She went about it the same way that I watched Marie Kondo do it with families on her program. She actually took EVERYTHING out of my closet and piled it on the bed. Shoes went over in piles with handbags and belts. She had me sit down and pick up each item one at a time and put it in one of three piles. I had to decide if it still brought me joy. Was there a spark when I looked at it and felt it? If not, I had to say, "So long!" If it was still nice, it went in the pile for donations. If not nice enough to donate, it went in the pile of throw outs. Otherwise, she took it and put it on a hanger neatly and placed it back in the closet.
Sorting out sleeveless tops, short sleeve tops, 3/4 tops and long sleeve tops, to jackets, slacks, skirts and dresses. I might add that she had it arranged by colors also. (Just a touch of OCD, you think?) I thought that we would never finish but actually it was not as bad as I thought. Until I came back and she had all of my shoes out in the Master Bathroom Suite. They literally took up the whole room and not to brag but we have a very large bathroom suite.
My granddaughter, who was 4 at the time, came back and said to me, "Lola, you have a shoe store! Momma, can I have this many shoes, too?" Okay, so I had a lot of shoes. I admit that. I love shoes and handbags. I was told to sit down and try each pair on if they brought me joy. The extra component here was they had to fit comfortably for them to stay in my closet. Basically, I almost understood what she was saying. If they brought me joy and I could not wear them, then why do I have them? We sorted by sandals, flats, different heel heights, and of course her color fixation was still going strong with the shoes, just as the clothing.
Yes, you really can!
Now, this same closet has the beginnings of looking like it did when my daughter straightened me out before. I did not have the heart to get her that involved again. I knew what had to be done. EXCEPT, with writing my book, and it being only me and no helper, I am doing it my own way. This does go against how Marie Kondo suggests, but it works for me. I am slowly working my way through the mess. I am actually trying on the piece of clothing if I think it sparks joy within me. Because, sometimes, once it is on my body, the spark fizzles out fast. I had to be honest with myself. Am I really going to wear it? Then it went to the throw away bag or the donation bag.
Just so you know, I am getting about 5 - 7 outfits tried on each morning as I dress. So far I have 5 bags that have gone to a donation site. There will be more. I have some clothes upstairs also and when I go up, I take a few that I know do not spark joy and I have a bag already upstairs for them. The others, I bring down to try on or hang up as the case may be. This includes drawers of sweaters, tanks, sweatshirts and bathing suits.
Never, ever did I think that I could fold the Marie Kondo method. One of our sons folds this way and one of our daughters does it the very same way. That was not a learned lesson from me. I am admittingly ashamed of my folding compared to theirs. Then, on one of the 'Tidying Up' programs, Marie showed a mother and a father who said there is no way they or their children could do that. She then brought in her own three year old to prove them all wrong.
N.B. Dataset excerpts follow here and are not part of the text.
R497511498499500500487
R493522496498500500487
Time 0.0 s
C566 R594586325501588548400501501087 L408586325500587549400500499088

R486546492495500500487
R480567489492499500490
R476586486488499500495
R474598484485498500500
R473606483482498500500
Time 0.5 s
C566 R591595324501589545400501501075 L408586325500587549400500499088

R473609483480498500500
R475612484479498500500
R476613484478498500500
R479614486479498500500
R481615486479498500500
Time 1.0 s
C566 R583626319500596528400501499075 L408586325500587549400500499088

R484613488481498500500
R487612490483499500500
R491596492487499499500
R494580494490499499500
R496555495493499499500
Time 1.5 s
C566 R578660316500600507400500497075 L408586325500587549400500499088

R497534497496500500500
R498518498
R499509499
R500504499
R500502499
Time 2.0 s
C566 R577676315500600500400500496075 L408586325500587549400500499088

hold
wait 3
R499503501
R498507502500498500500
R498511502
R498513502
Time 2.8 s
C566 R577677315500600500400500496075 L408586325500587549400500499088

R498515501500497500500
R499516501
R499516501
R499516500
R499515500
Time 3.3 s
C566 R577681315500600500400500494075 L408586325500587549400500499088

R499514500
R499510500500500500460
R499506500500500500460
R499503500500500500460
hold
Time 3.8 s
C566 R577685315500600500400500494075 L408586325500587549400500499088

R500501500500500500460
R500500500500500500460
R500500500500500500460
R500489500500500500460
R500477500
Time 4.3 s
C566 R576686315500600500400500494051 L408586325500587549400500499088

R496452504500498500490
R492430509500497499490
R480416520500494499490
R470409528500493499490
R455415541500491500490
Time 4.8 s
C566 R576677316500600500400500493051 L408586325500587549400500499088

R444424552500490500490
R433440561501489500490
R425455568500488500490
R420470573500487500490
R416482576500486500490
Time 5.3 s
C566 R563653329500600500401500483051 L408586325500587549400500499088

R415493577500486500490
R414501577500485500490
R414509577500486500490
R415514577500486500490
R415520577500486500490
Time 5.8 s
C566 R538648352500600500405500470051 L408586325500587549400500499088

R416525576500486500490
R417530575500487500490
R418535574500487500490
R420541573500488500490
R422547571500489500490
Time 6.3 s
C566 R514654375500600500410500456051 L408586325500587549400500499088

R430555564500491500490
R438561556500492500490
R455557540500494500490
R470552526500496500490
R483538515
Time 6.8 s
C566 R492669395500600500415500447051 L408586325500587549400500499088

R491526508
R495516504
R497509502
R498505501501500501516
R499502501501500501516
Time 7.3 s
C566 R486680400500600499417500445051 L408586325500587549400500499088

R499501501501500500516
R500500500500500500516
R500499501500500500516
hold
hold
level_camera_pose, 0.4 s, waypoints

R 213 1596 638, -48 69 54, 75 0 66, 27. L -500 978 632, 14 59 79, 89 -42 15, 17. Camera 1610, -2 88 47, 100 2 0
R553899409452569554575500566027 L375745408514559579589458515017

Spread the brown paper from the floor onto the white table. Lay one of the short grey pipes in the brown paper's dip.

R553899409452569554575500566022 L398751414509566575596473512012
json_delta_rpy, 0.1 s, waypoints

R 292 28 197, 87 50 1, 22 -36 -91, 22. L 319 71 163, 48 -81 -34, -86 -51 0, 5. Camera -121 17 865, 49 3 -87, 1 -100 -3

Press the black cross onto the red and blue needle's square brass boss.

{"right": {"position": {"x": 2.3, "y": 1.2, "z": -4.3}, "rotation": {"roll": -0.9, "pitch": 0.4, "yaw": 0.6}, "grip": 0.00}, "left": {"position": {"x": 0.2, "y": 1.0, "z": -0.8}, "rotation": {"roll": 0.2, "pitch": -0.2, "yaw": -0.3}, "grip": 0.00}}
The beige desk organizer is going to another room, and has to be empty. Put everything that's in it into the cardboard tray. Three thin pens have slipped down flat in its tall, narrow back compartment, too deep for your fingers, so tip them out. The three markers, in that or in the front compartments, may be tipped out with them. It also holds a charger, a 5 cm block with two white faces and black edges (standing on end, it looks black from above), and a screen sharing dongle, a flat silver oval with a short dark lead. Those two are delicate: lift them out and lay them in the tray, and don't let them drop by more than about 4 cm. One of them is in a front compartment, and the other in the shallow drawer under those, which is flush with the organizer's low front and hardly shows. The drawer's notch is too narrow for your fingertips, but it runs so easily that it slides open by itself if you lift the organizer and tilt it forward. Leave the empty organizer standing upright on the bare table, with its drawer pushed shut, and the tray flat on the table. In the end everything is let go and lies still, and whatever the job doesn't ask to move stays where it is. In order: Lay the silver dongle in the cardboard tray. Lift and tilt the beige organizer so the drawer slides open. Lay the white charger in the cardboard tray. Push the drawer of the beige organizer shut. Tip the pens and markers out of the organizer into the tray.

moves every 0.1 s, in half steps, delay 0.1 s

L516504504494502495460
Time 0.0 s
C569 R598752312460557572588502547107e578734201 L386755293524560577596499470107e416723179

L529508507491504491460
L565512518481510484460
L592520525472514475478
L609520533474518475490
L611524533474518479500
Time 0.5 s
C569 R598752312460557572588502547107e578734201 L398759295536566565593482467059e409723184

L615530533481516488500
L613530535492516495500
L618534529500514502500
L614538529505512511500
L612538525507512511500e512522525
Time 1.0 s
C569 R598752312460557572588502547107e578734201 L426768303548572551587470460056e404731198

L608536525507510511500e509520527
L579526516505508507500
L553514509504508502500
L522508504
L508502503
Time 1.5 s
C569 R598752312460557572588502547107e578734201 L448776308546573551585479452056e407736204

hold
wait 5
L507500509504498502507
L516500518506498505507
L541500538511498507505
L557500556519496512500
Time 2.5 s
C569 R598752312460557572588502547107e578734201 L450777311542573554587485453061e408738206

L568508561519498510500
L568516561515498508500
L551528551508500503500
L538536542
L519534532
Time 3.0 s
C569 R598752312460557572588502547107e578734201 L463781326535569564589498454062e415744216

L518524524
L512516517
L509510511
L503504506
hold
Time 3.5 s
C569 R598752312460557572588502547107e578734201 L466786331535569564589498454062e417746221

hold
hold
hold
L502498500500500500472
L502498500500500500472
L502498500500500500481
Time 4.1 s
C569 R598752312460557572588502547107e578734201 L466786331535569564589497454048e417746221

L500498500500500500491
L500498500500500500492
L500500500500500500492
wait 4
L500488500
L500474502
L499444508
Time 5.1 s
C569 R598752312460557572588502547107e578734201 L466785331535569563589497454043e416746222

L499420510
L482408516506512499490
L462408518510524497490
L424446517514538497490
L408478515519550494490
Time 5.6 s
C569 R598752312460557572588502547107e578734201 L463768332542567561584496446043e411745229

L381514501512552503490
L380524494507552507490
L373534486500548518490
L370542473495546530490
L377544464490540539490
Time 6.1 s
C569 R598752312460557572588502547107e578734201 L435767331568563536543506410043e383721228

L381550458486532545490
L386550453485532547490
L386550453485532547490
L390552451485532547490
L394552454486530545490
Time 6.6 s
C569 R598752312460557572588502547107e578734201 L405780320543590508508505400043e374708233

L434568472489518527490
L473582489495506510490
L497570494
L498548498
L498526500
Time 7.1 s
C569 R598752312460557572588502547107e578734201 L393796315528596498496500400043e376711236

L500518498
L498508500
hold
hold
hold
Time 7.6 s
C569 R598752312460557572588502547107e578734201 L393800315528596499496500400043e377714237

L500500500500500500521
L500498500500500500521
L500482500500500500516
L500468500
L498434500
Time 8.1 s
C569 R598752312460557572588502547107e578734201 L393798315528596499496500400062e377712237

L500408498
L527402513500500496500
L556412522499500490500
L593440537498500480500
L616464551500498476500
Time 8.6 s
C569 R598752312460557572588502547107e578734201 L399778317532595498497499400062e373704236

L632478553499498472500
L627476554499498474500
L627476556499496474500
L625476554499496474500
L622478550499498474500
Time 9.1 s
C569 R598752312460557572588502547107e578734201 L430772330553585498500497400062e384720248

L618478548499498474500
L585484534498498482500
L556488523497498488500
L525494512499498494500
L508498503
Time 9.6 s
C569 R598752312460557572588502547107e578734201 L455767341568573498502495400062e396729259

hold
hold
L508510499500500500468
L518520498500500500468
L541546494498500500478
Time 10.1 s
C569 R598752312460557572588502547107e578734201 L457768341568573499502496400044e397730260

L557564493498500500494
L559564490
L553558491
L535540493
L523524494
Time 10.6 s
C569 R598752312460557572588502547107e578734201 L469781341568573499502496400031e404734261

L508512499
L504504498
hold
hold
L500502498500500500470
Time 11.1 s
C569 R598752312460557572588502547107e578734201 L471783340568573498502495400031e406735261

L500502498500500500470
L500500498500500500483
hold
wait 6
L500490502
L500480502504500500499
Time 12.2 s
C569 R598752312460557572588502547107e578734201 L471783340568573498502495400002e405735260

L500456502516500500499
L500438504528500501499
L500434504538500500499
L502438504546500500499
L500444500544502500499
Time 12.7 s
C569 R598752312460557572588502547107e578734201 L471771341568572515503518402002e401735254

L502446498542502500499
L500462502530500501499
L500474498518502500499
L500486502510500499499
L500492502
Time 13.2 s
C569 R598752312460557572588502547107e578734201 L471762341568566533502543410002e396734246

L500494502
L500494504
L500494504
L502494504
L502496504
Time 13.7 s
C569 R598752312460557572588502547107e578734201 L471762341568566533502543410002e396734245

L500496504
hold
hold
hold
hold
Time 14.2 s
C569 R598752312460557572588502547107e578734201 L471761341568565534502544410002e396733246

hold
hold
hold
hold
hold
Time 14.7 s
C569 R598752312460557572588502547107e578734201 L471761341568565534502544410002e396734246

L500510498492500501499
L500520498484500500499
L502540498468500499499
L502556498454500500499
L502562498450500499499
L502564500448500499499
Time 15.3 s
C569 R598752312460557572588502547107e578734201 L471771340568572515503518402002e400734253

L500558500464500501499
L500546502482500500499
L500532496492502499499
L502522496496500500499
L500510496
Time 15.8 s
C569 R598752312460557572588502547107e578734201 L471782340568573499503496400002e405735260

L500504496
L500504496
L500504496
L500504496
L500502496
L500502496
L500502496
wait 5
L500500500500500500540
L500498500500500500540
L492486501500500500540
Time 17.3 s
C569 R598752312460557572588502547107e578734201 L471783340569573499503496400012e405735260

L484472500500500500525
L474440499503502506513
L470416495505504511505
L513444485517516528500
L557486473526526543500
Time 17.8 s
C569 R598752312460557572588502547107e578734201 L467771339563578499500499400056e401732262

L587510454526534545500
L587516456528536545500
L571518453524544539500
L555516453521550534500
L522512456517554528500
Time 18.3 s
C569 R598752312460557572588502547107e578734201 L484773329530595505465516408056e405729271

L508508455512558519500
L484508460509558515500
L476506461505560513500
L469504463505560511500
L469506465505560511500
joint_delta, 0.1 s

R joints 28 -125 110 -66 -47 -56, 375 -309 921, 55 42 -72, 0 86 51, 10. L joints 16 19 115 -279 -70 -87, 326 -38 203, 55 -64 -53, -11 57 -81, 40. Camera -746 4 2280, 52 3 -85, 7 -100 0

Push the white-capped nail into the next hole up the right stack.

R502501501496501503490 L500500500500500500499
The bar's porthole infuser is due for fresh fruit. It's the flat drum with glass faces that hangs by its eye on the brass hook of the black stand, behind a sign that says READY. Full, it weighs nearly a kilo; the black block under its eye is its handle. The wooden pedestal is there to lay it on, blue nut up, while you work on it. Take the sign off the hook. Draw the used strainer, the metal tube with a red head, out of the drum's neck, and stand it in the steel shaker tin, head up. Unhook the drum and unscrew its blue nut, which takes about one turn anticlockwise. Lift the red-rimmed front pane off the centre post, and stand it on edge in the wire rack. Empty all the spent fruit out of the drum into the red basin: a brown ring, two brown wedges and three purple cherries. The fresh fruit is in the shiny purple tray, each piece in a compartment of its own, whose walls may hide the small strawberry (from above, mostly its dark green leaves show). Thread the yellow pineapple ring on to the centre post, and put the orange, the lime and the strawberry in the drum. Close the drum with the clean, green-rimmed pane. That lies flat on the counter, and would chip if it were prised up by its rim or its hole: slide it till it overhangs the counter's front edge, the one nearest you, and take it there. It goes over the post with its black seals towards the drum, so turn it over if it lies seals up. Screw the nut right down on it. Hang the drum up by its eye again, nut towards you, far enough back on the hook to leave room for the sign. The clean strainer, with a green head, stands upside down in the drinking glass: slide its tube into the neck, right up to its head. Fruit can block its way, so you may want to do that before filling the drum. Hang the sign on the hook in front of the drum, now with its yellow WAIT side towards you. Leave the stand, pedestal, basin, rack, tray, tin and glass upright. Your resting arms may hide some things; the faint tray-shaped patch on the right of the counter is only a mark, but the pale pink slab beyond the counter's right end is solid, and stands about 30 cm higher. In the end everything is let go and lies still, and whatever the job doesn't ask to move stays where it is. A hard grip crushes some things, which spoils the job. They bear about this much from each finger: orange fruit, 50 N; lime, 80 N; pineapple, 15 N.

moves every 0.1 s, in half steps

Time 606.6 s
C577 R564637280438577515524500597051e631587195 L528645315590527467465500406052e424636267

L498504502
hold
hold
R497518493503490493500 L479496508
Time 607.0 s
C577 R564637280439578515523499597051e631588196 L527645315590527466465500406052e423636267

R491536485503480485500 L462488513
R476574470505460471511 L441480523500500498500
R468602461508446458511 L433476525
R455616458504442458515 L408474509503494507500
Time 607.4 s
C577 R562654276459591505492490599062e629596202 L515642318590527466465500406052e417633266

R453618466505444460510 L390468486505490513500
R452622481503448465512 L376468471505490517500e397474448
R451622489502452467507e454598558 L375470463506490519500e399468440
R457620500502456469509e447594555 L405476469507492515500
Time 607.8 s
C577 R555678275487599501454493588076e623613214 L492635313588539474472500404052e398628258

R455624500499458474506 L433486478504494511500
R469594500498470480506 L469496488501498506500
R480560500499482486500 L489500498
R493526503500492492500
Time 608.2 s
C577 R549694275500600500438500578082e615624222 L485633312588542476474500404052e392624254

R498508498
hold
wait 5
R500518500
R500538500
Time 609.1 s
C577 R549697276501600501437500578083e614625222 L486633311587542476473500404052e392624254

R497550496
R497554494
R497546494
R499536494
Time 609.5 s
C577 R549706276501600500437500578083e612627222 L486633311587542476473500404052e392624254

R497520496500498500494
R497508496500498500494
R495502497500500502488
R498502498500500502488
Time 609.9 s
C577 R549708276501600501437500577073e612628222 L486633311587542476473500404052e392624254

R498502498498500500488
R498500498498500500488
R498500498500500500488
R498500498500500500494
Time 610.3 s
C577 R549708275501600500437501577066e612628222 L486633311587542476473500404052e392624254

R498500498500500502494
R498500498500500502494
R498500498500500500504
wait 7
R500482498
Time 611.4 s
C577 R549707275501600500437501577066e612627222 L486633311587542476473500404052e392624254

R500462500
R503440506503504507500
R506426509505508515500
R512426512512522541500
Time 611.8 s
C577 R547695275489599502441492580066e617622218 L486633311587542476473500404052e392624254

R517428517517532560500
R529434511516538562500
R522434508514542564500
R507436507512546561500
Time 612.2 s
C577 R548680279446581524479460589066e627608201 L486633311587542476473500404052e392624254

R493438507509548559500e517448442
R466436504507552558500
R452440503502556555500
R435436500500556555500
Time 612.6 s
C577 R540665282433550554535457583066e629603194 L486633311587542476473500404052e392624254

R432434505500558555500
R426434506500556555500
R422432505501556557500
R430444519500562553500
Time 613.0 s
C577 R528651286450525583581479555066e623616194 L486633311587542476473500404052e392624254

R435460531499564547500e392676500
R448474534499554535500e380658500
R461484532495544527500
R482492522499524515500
Her daughter folded a shirt as if it belonged on a shelf in a store.
That is when I knew that I had to get with the program. My plans are to do the whole house. I can't begin to tell you how it makes me feel. Even in my office, I am working on the bookshelves and decluttering, along with drawers in the kitchen reorganized and it feels so much better.
In our bedroom, I have decluttered my nightstand, the tops of two chest of drawers and have worked my way through 7 drawers. Of all the things that we have, I believe that we need to declutter our books. I plan on doing this by starting with my books and my books alone. Steve has many 1st edition books that are valuable. Then he has books that bring him joy to re-read. He must be the one to take that on. Actually, if I manage to get as many as I am thinking that will be going to the Library for a donation just from my piles, it will give him more space.
As Marie says, "I can think of no greater happiness than to be surrounded only by the things I love." I can feel the love already and I have only just begun.